On Fri, Oct 28, 2016 at 10:18:25AM -0700, Guenter Roeck wrote:
> Hi,
> 
> when running sparc64 images in qemu, I see the following crash.
> This is with next-20161028.
> 
> [    2.530785] clocksource: jiffies: mask: 0xffffffff max_cycles: 0xffffffff,max_idle_ns: 19112604462750000 ns
> [    2.532359] kernel BUG at mm/memory.c:1881!
> [    2.532798]               \|/ ____ \|/
> [    2.532798]               "@'/ .. \`@"
> [    2.532798]               /_| \__/ |_\
> [    2.532798]                  \__U_/
> [    2.533250] swapper(1): Kernel bad sw trap 5 [#1]
> [    2.533705] CPU: 0 PID: 1 Comm: swapper Not tainted 4.9.0-rc2+ #1
> [    2.534129] task: fffff8001f0af620 task.stack: fffff8001f0b0000
> [    2.534505] TSTATE: 0000004480001605 TPC: 00000000005124d8 TNPC: 00000000005124dc Y: 00000035    Not tainted
> [    2.535112] TPC: <apply_to_page_range+0x2f8/0x3a0>
> [    2.535469] g0: 00000000009b1548 g1: 0000000000a4a990 g2: 0000000000a4a990 g3: 0000000000b37694
> [    2.535857] g4: fffff8001f0af620 g5: 0000000000000000 g6: fffff8001f0b0000 g7: 0000000000000000
> [    2.536236] o0: 000000000000001f o1: 00000000009ac2c0 o2: 0000000000000759 o3: 0000000000122000
> [    2.536695] o4: 0000000000000000 o5: 00000000009ac2c0 sp: fffff8001f0b2d61 ret_pc: 00000000005124d0
> [    2.537086] RPC: <apply_to_page_range+0x2f0/0x3a0>
> [    2.537454] l0: 0000000000000000 l1: 0000000000002000 l2: fffff8001f10b000 l3: 0000000100002000
> [    2.537843] l4: 0000000000aef910 l5: 0000000000a5e7e8 l6: 0000000100001fff l7: ffffffffff800000
> [    2.538229] i0: 0000000000a5e7e8 i1: 0000000100000000 i2: 0000000100002000 i3: 000000000051e5e0
> [    2.538613] i4: fffff8001f0b3708 i5: fffff8001f10c000 i6: fffff8001f0b2e51 i7: 000000000051e8e0
> [    2.539007] I7: <vmap_page_range_noflush+0x40/0x80>
> [    2.539387] Call Trace:
> [    2.539765]  [000000000051e8e0] vmap_page_range_noflush+0x40/0x80
> [    2.540139]  [000000000051e970] map_vm_area+0x50/0x80
> [    2.540492]  [000000000051f84c] __vmalloc_node_range+0x14c/0x260
> [    2.540848]  [000000000051f98c] __vmalloc_node+0x2c/0x40
> [    2.541198]  [00000000004d39cc] bpf_prog_alloc+0x2c/0xa0
> [    2.541554]  [00000000008129bc] bpf_prog_create+0x3c/0xa0
> [    2.541916]  [0000000000adb21c] ptp_classifier_init+0x20/0x4c
> [    2.542271]  [0000000000ad9808] sock_init+0x90/0xa0
> [    2.542622]  [0000000000426cb0] do_one_initcall+0x30/0x160
> [    2.542978]  [0000000000aaeaec] kernel_init_freeable+0x10c/0x1b0
> [    2.543332]  [00000000008e3324] kernel_init+0x4/0x100
> [    2.543681]  [0000000000405f04] ret_from_fork+0x1c/0x2c
> 
> Bisect points to commit 0c79e3331f08 ("mm/vmalloc: replace opencoded 4-level
> page walkers").

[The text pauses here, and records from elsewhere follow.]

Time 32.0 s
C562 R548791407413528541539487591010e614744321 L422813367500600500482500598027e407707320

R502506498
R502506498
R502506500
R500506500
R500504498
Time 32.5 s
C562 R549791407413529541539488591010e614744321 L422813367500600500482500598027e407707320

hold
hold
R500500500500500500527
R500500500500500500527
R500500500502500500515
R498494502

Reverting this patch fixes the problem.

Could some mm expert explain why it is safe for mm/vmalloc.c to ignore
huge pud/pmd that raise BUG_ON in the same code in mm/memory.c
(vmap_pmd_range() vs apply_to_pmd_range())?

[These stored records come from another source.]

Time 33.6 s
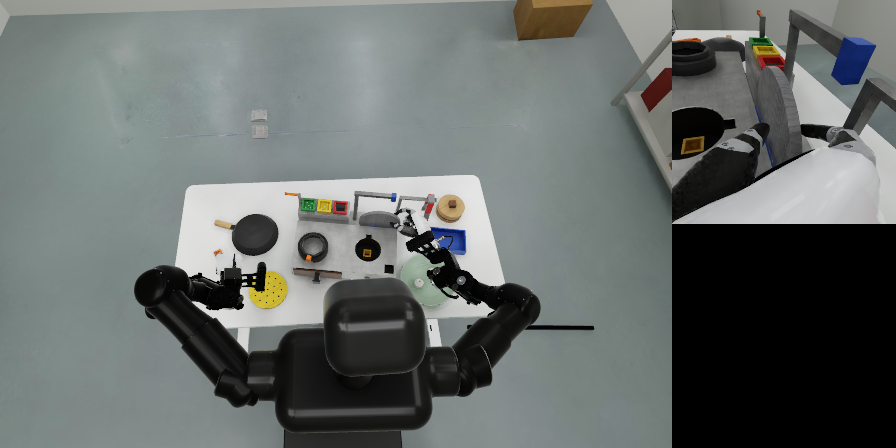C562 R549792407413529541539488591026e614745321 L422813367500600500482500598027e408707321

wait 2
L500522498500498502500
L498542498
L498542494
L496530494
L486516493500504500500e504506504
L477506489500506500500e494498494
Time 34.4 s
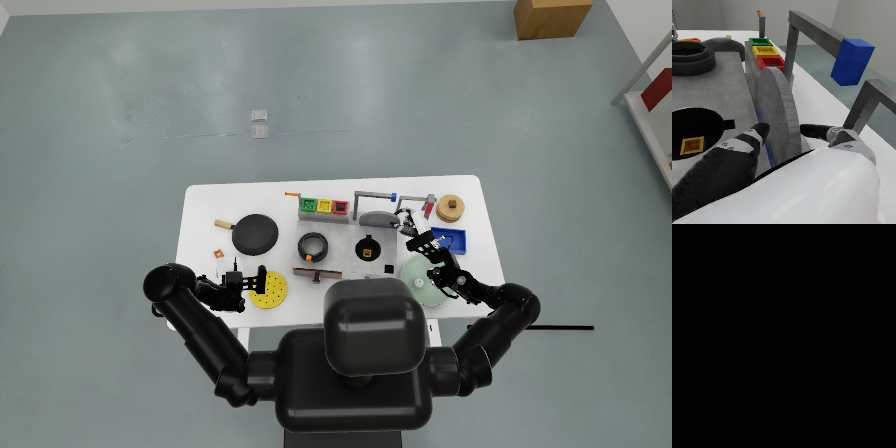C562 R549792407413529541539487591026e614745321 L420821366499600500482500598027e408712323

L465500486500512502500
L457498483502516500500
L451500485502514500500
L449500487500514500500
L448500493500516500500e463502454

At a guess, is sparc64 covering the init_mm with a huge zero page? How
is it then meant to be split? Something like

diff --git a/include/linux/mm.h b/include/linux/mm.h
index fe6b4036664a..d4bdfccce6c8 100644
--- a/include/linux/mm.h
+++ b/include/linux/mm.h
@@ -1582,7 +1582,7 @@ static inline pud_t *pud_alloc(struct mm_struct *mm, pgd_t *pgd, unsigned long a
 
 static inline pmd_t *pmd_alloc(struct mm_struct *mm, pud_t *pud, unsigned long address)
 {
-       return (unlikely(pud_none(*pud)) && __pmd_alloc(mm, pud, address))?

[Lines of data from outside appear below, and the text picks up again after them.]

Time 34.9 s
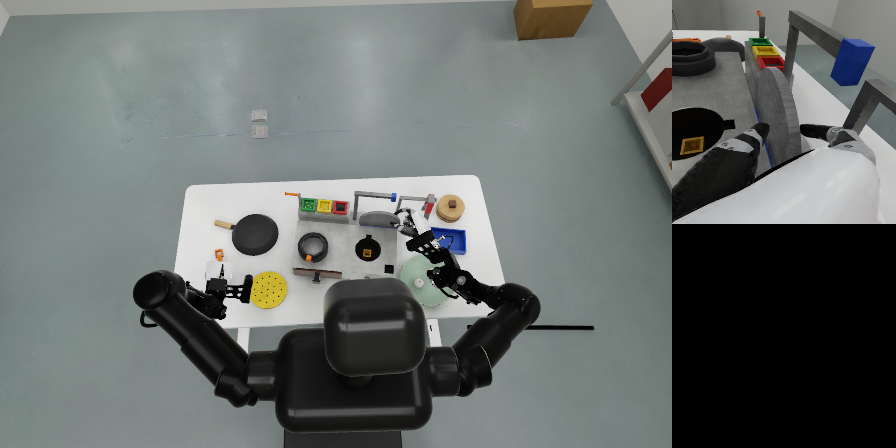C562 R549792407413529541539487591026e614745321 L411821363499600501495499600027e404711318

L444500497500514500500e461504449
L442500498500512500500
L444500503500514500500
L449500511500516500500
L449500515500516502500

+       return (unlikely(pud_none(*pud) || pud_clear_huge(pud)) && __pmd_alloc(mm, pud, address))?
                NULL: pmd_offset(pud, address);
 }
 #endif /* CONFIG_MMU && !__ARCH_HAS_4LEVEL_HACK */
@@ -1693,7 +1693,7 @@ static inline void pgtable_page_dtor(struct page *page)
 } while (0)
 
 #define pte_alloc(mm, pmd, address)                    \
-       (unlikely(pmd_none(*(pmd))) && __pte_alloc(mm, pmd, address))
+       (unlikely(pmd_none(*(pmd)) || pmd_clear_huge(pmd)) && __pte_alloc(mm, pmd, address))
 
 #define pte_alloc_map(mm, pmd, address)                        \
        (pte_alloc(mm, pmd, address) ? NULL : pte_offset_map(pmd, address))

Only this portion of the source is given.